In summary, we studied the influence of the velvet protein on secondary metabolism and development in the biotechnologically important fungus F. fujikuroi by microarray and chemical analytical methods and show an eclectic effect of FfVel1 on important secondary metabolites produced. Furthermore, the array data enabled us to identify an important component of the velvet-like complex, the putative methyltransferase FfLae1. Like FfVel1, FfLae1 has a major influence on both secondary metabolism and conidiation in F. fujikuroi. This is the first evidence of a velvet-like complex in the genus Fusarium that establishes novel features of its role in secondary metabolism, differentiation and virulence that will aid to the understanding of this fungal-specific protein complex in general. Significantly, the cross species complementation experiments described in this work argue for an ancient ancestry of the velvet complex in the fungal kingdom which has undergone a divergence in specific functions mediating development and secondary metabolism.

Experimental Procedures

Fungal strains and culture conditions

The wild-type strain F. fujikuroi IMI58289 (Commonwealth Mycological Institute, Kew, UK) was used as the parent strain for all knock-out experiments. The GA deficient strain Δcps/ks (Tudzynski et al., 1998) was used for rice infection experiments. F. fujikuroi strains C-1993 and C-1995 were obtained from J.F. Leslie (Kansas State University). For all cultures, F. fujikuroi was preincubated at 28°C for 48 h in 300 ml Erlenmeyer flasks with 100 ml Darken medium (DVK) (Darken et al., 1959) on a rotary shaker at 190 rpm. For RNA isolation, gibberellin bikaverin and fusarin C analysis, 0.5 ml DVK were used to inoculate ICI (Imperial Chemical Industries Ltd., UK) media (Geissman et al., 1966) containing 6 mM glutamine (10 % ICI medium) or 60 mM glutamine (100 % ICI medium). These cultures were incubated at 28°C on a rotary shaker at 190 rpm for 1, 2, 3, 5 or 10 days. For protoplasting, 0.5 ml of the starter culture was transferred into Erlenmeyer flasks with 100 ml complete medium (CM) (Pontecorvo et al., 1953) and incubated at 28°C on a rotary shaker at 190 rpm for 18 h. For DNA extraction, fungal strains were grown for 3 days at 28°C on cellophane sheets (Alba Gewürze, Bielefeld, Germany) placed on solidified CM. Additional solidified media used for plate assays of fungal strains were 20 % (v/v) vegetable juice (V8) (Campbell Foods, Puurs, Belgium) containing 30 mM CaCO₃, 3.9 % (w/v), Potato Dextrose Agar (PDA) and 5 % (w/v) Czapek Dox (CD) Agar (both Sigma-Aldrich Chemie GmbH, Steinheim, Germany). Sexual crossings were performed on carrot agar as described by Klittich and Leslie (1988). For fumonisin analysis, the fungal strains were grown on cracked maize medium as previously described (Brown et al. 2007). A. nidulans strains were grown on solid glucose minimal media (GMM) at 37°C as previously described (Bok and Keller, 2004).
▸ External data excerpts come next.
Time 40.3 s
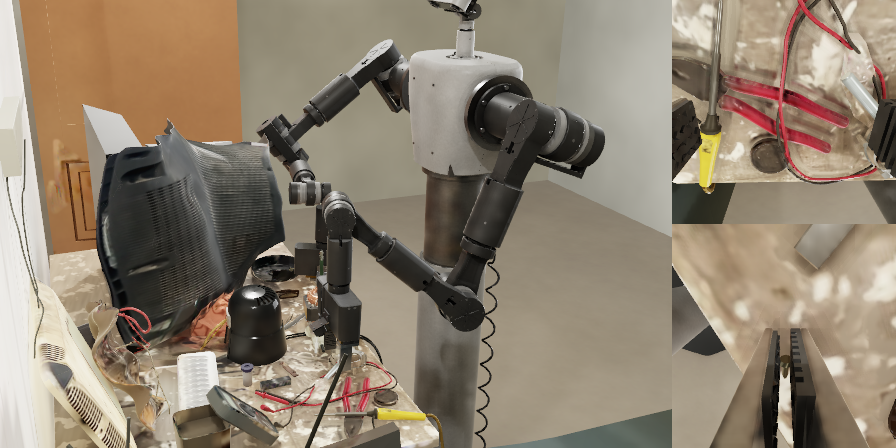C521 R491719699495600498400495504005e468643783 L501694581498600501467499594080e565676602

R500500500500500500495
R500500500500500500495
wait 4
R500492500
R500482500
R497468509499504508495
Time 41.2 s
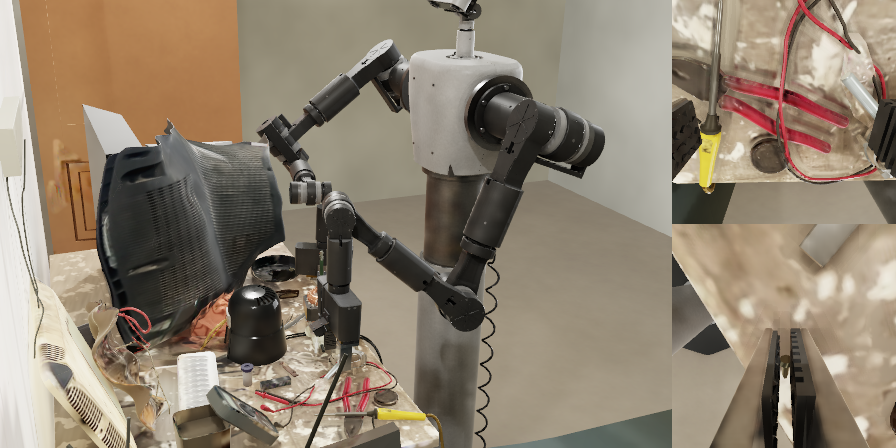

Standard molecular methods

DNA and RNA analysis used standard techniques (Sambrook et al., 1989). Fungal DNA or RNA was prepared by first grinding lyophilized mycelium into a fine powder with a mortar and pestle and then dispersing it in extraction buffer as described by Cenis (1992). DNA for Southern hybridization experiments was prepared following the protocol of Doyle and Doyle (1990). For Southern blot analysis, genomic DNA was digested with the indicated restriction enzymes (Fermentas GmbH, St. Leon-Rot, Germany), fractionated in 1 % (w/v) agarose gels, and transferred to Nytran^® nylon transfer membranes (Whatman Inc., Sanford, ME, USA) by downward blotting (Asubel et al., 1987). ³²P-labelled probes were prepared using the random oligomer-primer method and membranes were hybridized according to the protocol of Sambrook et al., 1989.
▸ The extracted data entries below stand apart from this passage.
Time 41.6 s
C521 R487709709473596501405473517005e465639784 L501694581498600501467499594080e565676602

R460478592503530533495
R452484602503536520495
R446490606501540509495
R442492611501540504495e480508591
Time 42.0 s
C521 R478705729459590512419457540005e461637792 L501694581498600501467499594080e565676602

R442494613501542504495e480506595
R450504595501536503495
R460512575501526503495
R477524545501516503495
Total F. fujikuroi RNA was isolated using the RNAgents total RNA isolation kit (Promega GmbH, Mannheim, Germany). Samples of 15 μg of total RNA were transferred to Hybond-N⁺ membranes after electrophoresis on a 1 % (w/v) agarose gel containing formaldehyde, according to Sambrook et al. (1989). Northern blot hybridizations were accomplished by the method of Church and Gilbert (1984). cDNA was synthesized from 1 μg of total RNA and the SuperScript II reverse transcriptase (Invitrogen, Groningen, The Netherlands) according to the manufacturer’s instructions.

All primers used for PCR were obtained from Eurofins GmbH (Ebersberg, Germany) (Table S1). PCR reactions contained 25 ng DNA, 5 pmol of each primer, 200 nM dNTPs, and 1 unit of BioTherm^™ DNA polymerase (GeneCraft GmbH, Lüdinghausen, Germany) and were initiated with a 4 min soak at 94 °C followed by 35 cycles of 1 min at 94 °C, 1 min at 56 to 65 °C, 1–3 min at 70 °C, and a final soak for 10 min at 70 °C. PCR products were cloned into pCR^®2.1-TOPO^® vector using the TOPO TA Cloning^® kit (Invitrogen, Groningen, The Netherlands) and transformed into Escherichia coli (Invitrogen).

Plasmid DNA from E. coli was extracted using the GeneJET^™ Plasmid Miniprep Kit (Fermentas GmbH, St. Leon-Rot, Germany) and sequenced using the BigDye^® Terminator v3.1 Cycle Sequencing Kit and the ABI Prism^® 3730 Genetic Analyzer (Applied Biosystems, Foster City, CA, USA) according the manufacture’s instructions. DNA and protein sequence alignments were done with DNA STAR (Madison, WI, USA). Sequence homology searches were performed using the NCBI database server. Protein homology was based on BlastX searches (Altschul et al., 1990).

Plasmid construction

The putative F. fujikuroi veA, velB and laeA genes were amplified using the primer pairs veA-F1/-R1 velB-F1/-R1 and laeA-F1/-R1 which were based on the putative F. verticillioides veA, velB and laeA sequences, respectively. The F. fujikuroi veA knock-out plasmid pΔveA was created by sequentially cloning the 0.8 kb 5′ Ffvel1 flank (generated with primers veA-5′-F1/-R1) and the 0.5 kb 3′ Ffvel1 flank (generated with primers veA-3′-F1/-R1) into pUCH2-8 (Alexander et al., 1999) such that the hygromycin resistance cassette was flanked by F. fujikuroi genomic sequence. The Ffvel1 over-expression plasmid pOE::veA was created by cloning, via a triple ligation, a 2.2 kb NotI/SacI fragment containing the Ffvel1 coding sequence and 0.5 kb terminator region (generated with primers veA-OE-F1 and veA-3′-R1 and digested with NotI and SacI) and the 0.5 XbaI/NotI fragment containing the F. fujikuroi glnA promoter (Teichert et al. 2004) (generated with primers glnA-XbaI-F1/glnA-NotI-R1 and digested with XbaI and NotI) into XbaI/SacI restricted pUCH2-8.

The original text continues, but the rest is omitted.